Equation = 2x + 6 = 20
Length = 13 cm

(b)

Area = 91 cm²

Explanation:

In the question we are given with ,

Width of rectangle = x cm

Length of rectangle = x + 6 cm ( Because in the question it is given that length of rectangle is 6 more than its width )

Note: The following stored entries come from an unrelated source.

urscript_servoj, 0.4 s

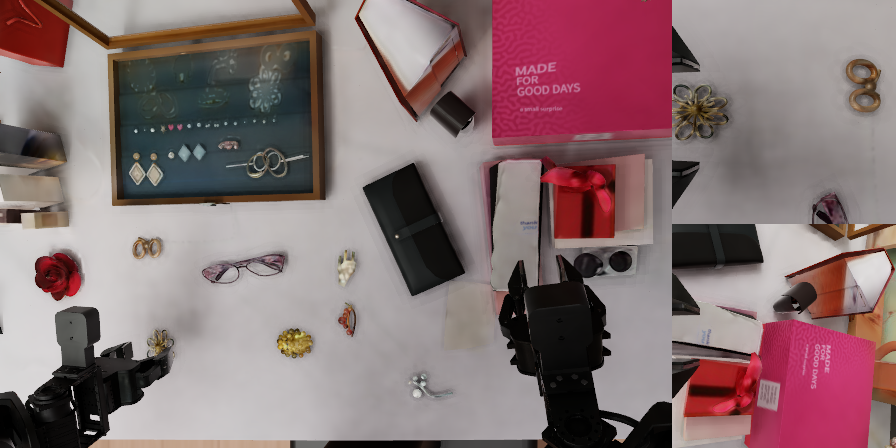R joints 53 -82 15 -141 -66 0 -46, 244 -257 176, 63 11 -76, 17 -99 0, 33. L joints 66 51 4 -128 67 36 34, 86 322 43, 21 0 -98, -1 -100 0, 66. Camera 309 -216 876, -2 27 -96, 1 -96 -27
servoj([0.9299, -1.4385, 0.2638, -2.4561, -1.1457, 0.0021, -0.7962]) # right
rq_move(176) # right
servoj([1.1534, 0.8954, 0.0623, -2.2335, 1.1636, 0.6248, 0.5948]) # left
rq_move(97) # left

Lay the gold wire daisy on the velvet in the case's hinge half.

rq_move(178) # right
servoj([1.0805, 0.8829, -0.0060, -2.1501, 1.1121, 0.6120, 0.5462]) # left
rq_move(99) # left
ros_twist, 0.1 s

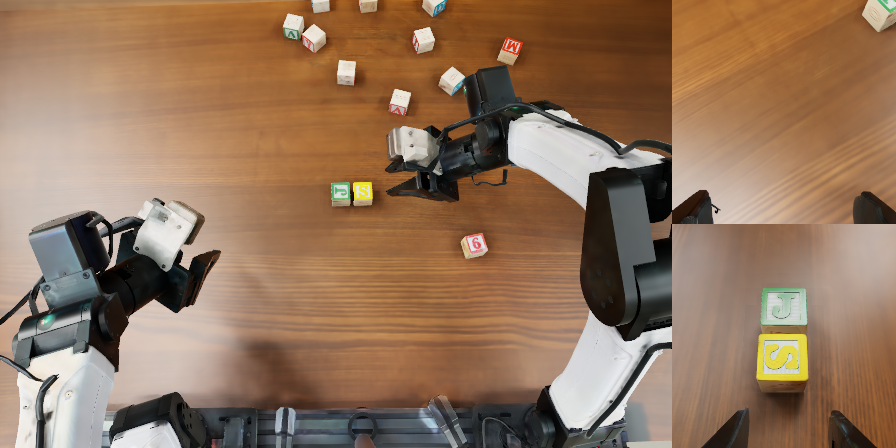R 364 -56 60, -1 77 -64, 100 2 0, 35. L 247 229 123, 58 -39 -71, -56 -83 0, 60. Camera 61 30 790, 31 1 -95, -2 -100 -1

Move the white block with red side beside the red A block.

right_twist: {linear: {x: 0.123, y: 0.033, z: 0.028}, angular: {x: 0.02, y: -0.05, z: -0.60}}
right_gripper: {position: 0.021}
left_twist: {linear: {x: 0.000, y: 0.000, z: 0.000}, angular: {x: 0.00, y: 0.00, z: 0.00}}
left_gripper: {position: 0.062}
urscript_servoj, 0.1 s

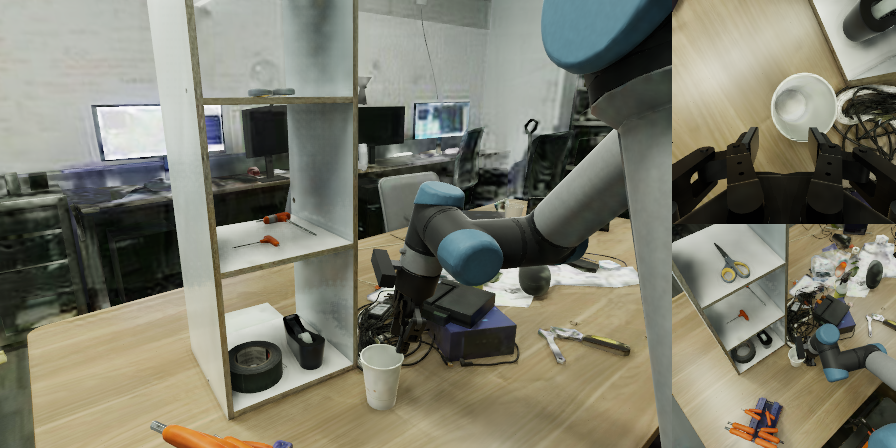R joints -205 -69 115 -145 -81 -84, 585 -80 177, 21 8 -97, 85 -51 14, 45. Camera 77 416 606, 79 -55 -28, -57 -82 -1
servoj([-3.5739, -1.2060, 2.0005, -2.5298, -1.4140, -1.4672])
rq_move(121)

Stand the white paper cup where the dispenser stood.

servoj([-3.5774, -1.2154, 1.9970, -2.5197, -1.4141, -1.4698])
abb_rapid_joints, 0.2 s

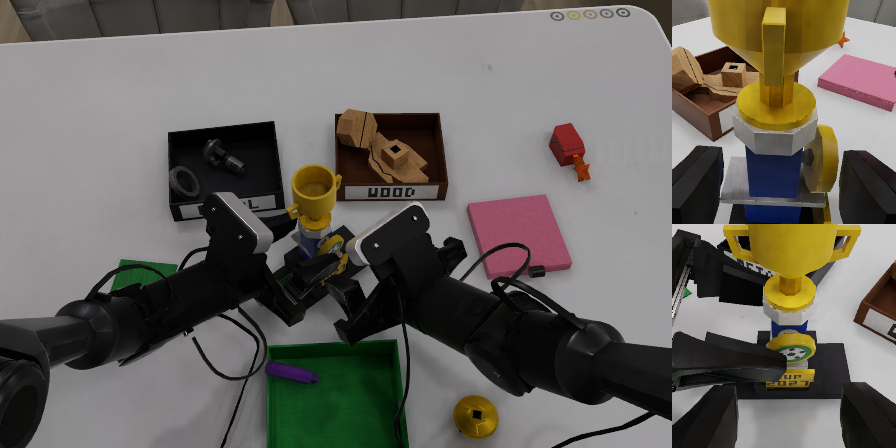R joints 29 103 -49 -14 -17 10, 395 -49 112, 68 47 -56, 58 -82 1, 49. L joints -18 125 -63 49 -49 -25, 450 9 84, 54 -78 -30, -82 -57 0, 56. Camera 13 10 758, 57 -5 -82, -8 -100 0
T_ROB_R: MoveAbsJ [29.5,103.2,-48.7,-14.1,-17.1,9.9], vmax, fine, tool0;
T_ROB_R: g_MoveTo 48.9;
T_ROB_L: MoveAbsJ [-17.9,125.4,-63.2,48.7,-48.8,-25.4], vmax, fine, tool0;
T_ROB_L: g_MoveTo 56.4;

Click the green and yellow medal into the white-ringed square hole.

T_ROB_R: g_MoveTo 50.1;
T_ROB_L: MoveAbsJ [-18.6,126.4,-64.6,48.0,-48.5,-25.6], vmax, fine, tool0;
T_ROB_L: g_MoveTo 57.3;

Perimeter of rectangle = 40 cm

And we are asked to :

Form an equation and find length.

Find Area of rectangle

(a) For finding equation and length ;

We know that ,

$\red {\boxed{ \rm{Perimeter \: of \: rectangle = 2 ( L + W )}}}$

Where ,

L = length of rectangle
W = width of rectangle

Substituting value of length and breadth in formula and equating it with 40 to form the equation :

$\longmapsto \: 2(x + 6 + x) = 40$

Step 1 : Solving the parenthesis :

$\longmapsto \: 2(2x + 6) = 40$

Step 2 : Dividing by 2 on both side :

$\longmapsto \: \frac{ \cancel{2}(2x + 6)}{ \cancel{2}} = \frac{ \cancel{40}}{ \cancel{2} }$

On further calculations we get :

$\longmapsto \: \boxed{ \bold{2x + 6= 20}} - - - Equation$

Step 3 : Subtracting 6 on both sides :

$\longmapsto \: 2x + 6 - 6 = 20 - 6$

On further calculations we get :

$\longmapsto \: 2x = 14$

Step 4 : Dividing by 2 on both sides :

$\longmapsto \: \frac{ \cancel{2}x}{ \cancel{2}} = \frac{ \cancel{14}}{ \cancel{2} }$

On further calculations we get :

$\longmapsto \: \pink{ \boxed{{x = 7}}}$

We know that ,

x = Width of rectangle

x + 6 = Length of rectangle

Henceforth ,

Width of rectangle = 7 cm

Length of rectangle = 7 + 6 = 13 cm

(b) For finding area of rectangle we know that ,

$\red{ \boxed{{ \rm{Area \: of \: rectangle = L * W }}}}$

Where ,

L = length of rectangle
W = width of rectangle

Substituting value of length and breadth in the formula :

$\longmapsto \: 13 * 7$

$\longmapsto \: \pink {\boxed{{91 \: cm {}^(2) }}}$

Therefore, area of rectangle is 91 cm² .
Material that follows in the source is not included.